SIGSEGV Segmentation Faults and Stopping or Hanging

Sorry, I don't know what causes WRF to hang or stop producing output even though the run has not errored and ended. Sometimes WRF just stops producing output. The processors on which it is running sometimes show that they are busy; sometimes not. Sometimes the program stops with a “segmentation fault,”  SIGSEGV message. A segmentation fault is when the program tries to access a memory location not controlled by the program. The operating system sends a “SIGSEGV” signal, which kills the program. Using some of the tricks that fix the CFL errors have sometimes fixed these too.

Here are some other things that sometimes works for me. None of them work all the time. And some of them work for some runs but not others even if I have the same grid and initialization data. If you are having these problems, be prepared for frustration and missed deadlines.

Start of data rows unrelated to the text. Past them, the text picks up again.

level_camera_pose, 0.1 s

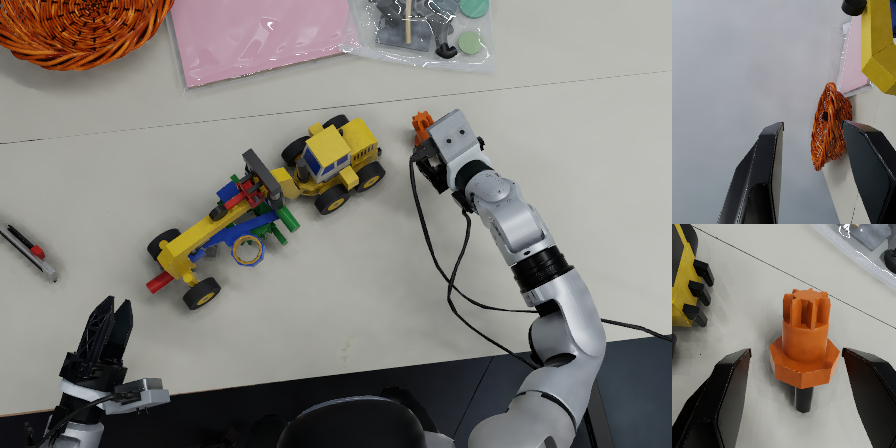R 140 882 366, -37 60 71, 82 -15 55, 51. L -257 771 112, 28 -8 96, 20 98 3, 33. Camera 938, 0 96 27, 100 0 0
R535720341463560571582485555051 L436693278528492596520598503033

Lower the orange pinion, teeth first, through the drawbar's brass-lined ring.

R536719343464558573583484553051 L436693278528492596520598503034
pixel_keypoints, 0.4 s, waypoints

First, try NOT using the multithreaded compile options. This is the smpar option during the configure part, just before compiling. Instead, if you have multiple cores on a node, use the dmpar option and run additional copies of WRF. Your mpirun -np or mpiexec -np command can be for more than the number of nodes you have and they will start more than one WRF on each node. For me, WRF is less efficient if I use all the cores on a node. Yes, it is a waste of resources, but it is better than nothing. Second, change the number of nodes used. I don't know why it matters but it has made the difference to me in getting something to run or not run. Thirdly, just start changing options. Make some big changes until something works. Then use that to figure out what smaller changes might work. And let me say again that some of the things that fix the CFL errors also sometimes help with the segmentaion faults and other program stops. Changing time step, start time, or grid size/location are most likely to help.

Haven't tried it, but if you use the multithreading option in the compile (shared memory/smpar), setting the environmental variable OMP_STACKSIZE to 4G might help. I read that recently in an email distributed to wrf users. Maybe values other than 4G might work, depending on how much memory each node has. You probably have to put it in the job script because I think that controls stuff at run time rather than compile time.